Stimmt, die Umsetzung ist keine Nebensache, und auch deshalb bin ich froh, dass wir über einen Zeitraum von zehn Jahren sprechen. Ich habe auch vor der Wahl schon gesagt, ich wünsche mir, dass wir zu einem Investitionskonsens in Deutschland kommen. Wir müssen auch mal über eine Wahlperiode des Bundestages hinausdenken, sonst wird das nicht funktionieren. Jetzt kommt es genauso, wie ich mir das gewünscht habe, und trotzdem bleibt das nicht trivial. Ich glaube, wir werden mit diesem Paket auch über weitere Verfahrensbeschleunigungen in Deutschland reden müssen. Ich bin da sehr offen. Wir müssen auch aufpassen, dass wir uns nicht mit weiteren Ansprüchen belasten. Ich höre auch Stimmen, dass nur das umgesetzt werden kann, was ganz neu ist. Das wäre nicht in meinem Sinne. Wenn jetzt schon in einer Gemeinde die Idee entstanden ist, dass wir die Kita im Ort ausbauen und man schon die ersten Schritte unternommen hat, dann muss das doch möglich sein, dass wir das aus diesen Mitteln auch finanzieren und wir nicht anfangen, noch mal ganz von vorn zu planen, um auf diese Mittel zugreifen zu können. Das würde weitere Verzögerungen bedeuten, und das würde vor Ort auch keiner verstehen.

Wie kann diese Beschleunigung denn funktionieren?

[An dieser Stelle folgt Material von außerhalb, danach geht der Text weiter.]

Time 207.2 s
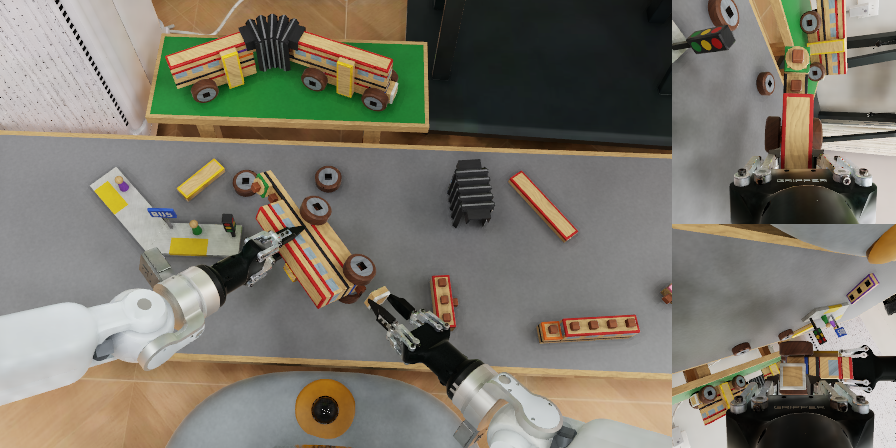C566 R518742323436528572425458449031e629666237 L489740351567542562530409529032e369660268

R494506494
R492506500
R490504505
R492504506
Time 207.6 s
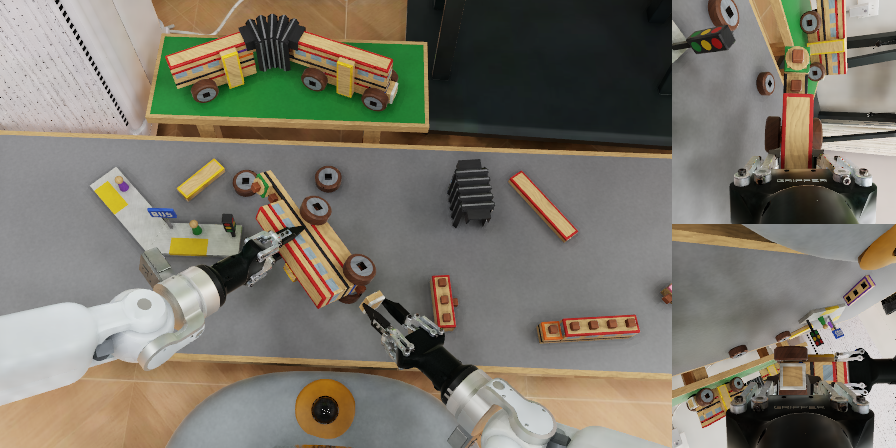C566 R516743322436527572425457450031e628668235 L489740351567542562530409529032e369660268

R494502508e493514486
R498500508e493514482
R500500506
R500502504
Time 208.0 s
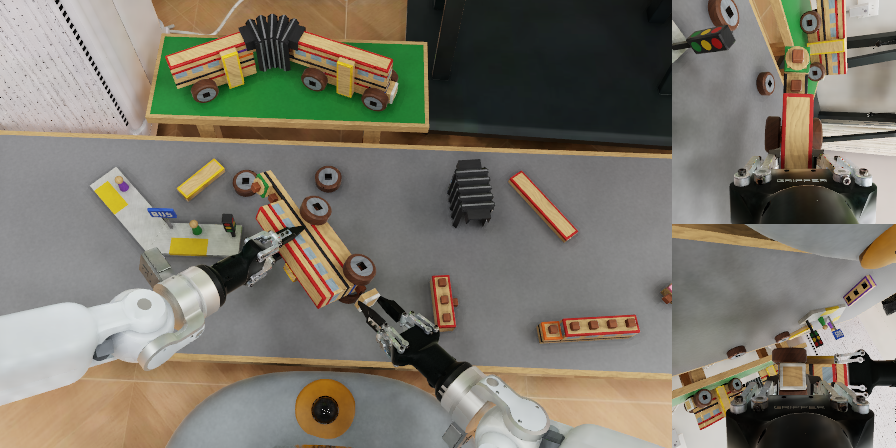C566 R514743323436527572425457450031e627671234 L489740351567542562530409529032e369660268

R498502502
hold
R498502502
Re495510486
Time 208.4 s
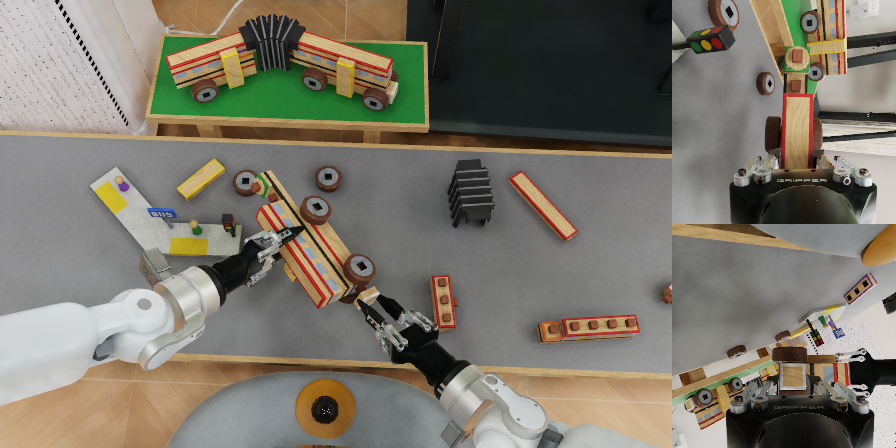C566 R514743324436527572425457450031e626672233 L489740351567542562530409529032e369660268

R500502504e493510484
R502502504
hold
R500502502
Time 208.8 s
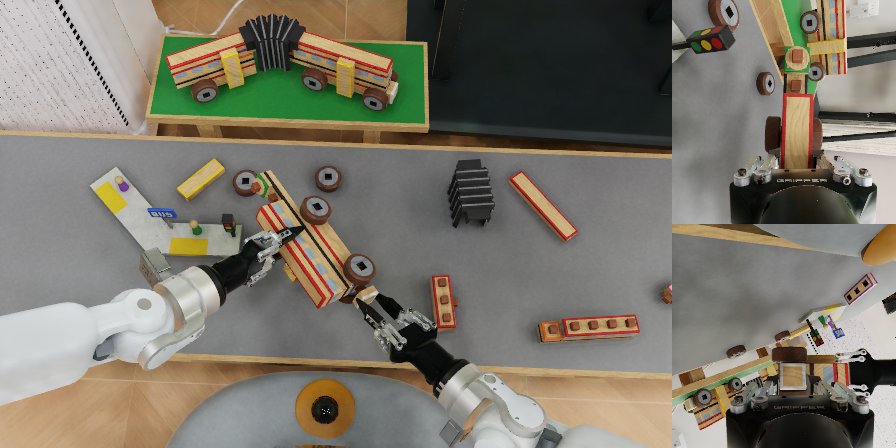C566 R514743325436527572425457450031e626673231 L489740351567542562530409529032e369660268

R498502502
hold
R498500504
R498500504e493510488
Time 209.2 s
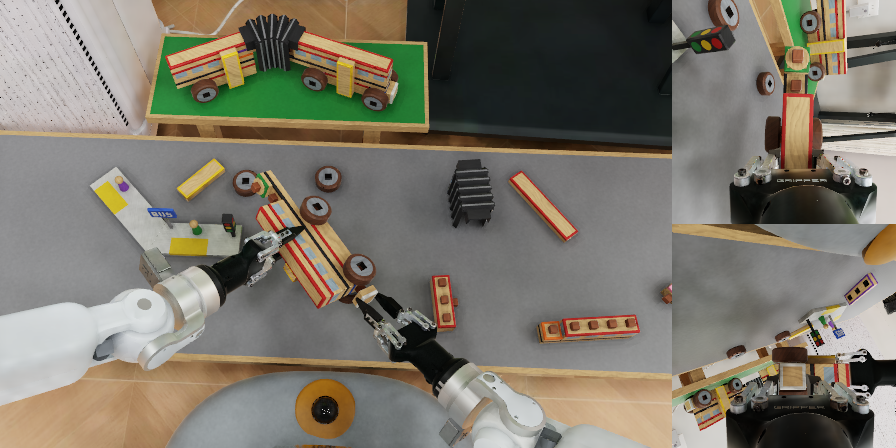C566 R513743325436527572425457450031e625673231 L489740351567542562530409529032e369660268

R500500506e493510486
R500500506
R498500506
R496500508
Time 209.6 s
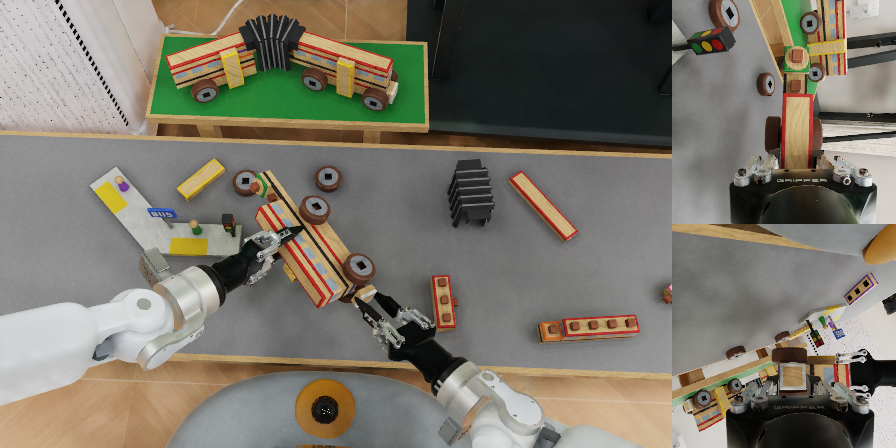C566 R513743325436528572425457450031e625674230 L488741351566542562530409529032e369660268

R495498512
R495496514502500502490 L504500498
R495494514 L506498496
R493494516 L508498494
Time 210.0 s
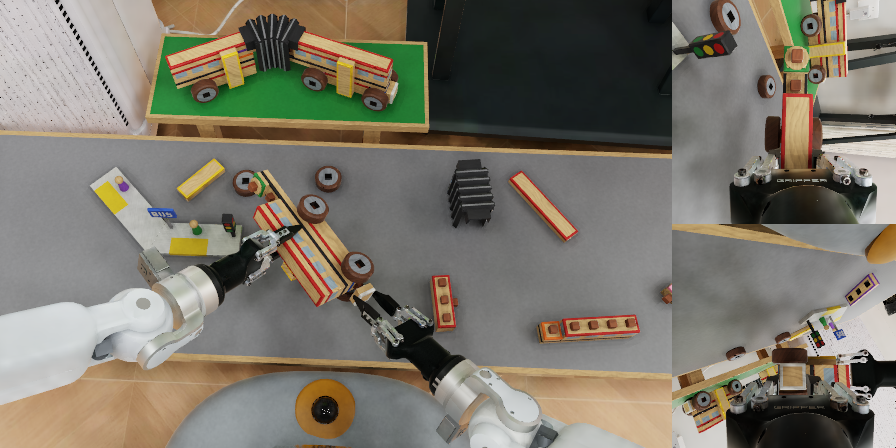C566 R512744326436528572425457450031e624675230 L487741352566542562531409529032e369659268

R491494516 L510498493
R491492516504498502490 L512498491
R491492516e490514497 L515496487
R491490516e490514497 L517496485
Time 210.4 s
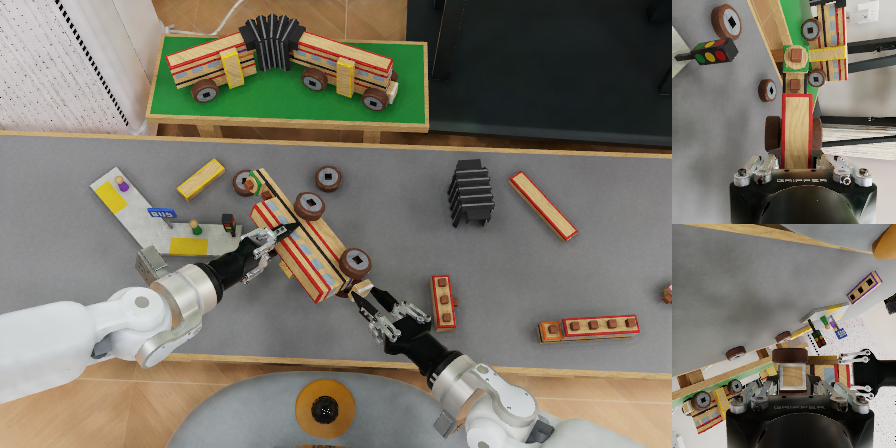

Wir müssen es Bund, Ländern und Kommunen, wenn wir jetzt ins Kleingedruckte gehen, so einfach wie möglich machen, die notwendigen Investitionen auch ins Alltagserleben der Menschen zu bringen. Als Land haben wir schon ein Bürokratieabbaupaket vorgelegt; einige Maßnahmen betreffen auch Erleichterungen im Bauwesen. Industrie, Mittelstand, diejenigen, die ausbilden, die haben jetzt durch dieses Sondervermögen, das auf zehn Jahre ausgelegt ist, eine Planungssicherheit, die wir so eigentlich auch noch nie hatten. Natürlich werden wir in der Umsetzung noch manche Nuss zu knacken haben, aber es ist ein positives, ein ermutigendes Signal für die Wirtschaft. Das macht mich sehr zuversichtlich, dass das auch zu privaten Investitionen und Wachstum führen wird.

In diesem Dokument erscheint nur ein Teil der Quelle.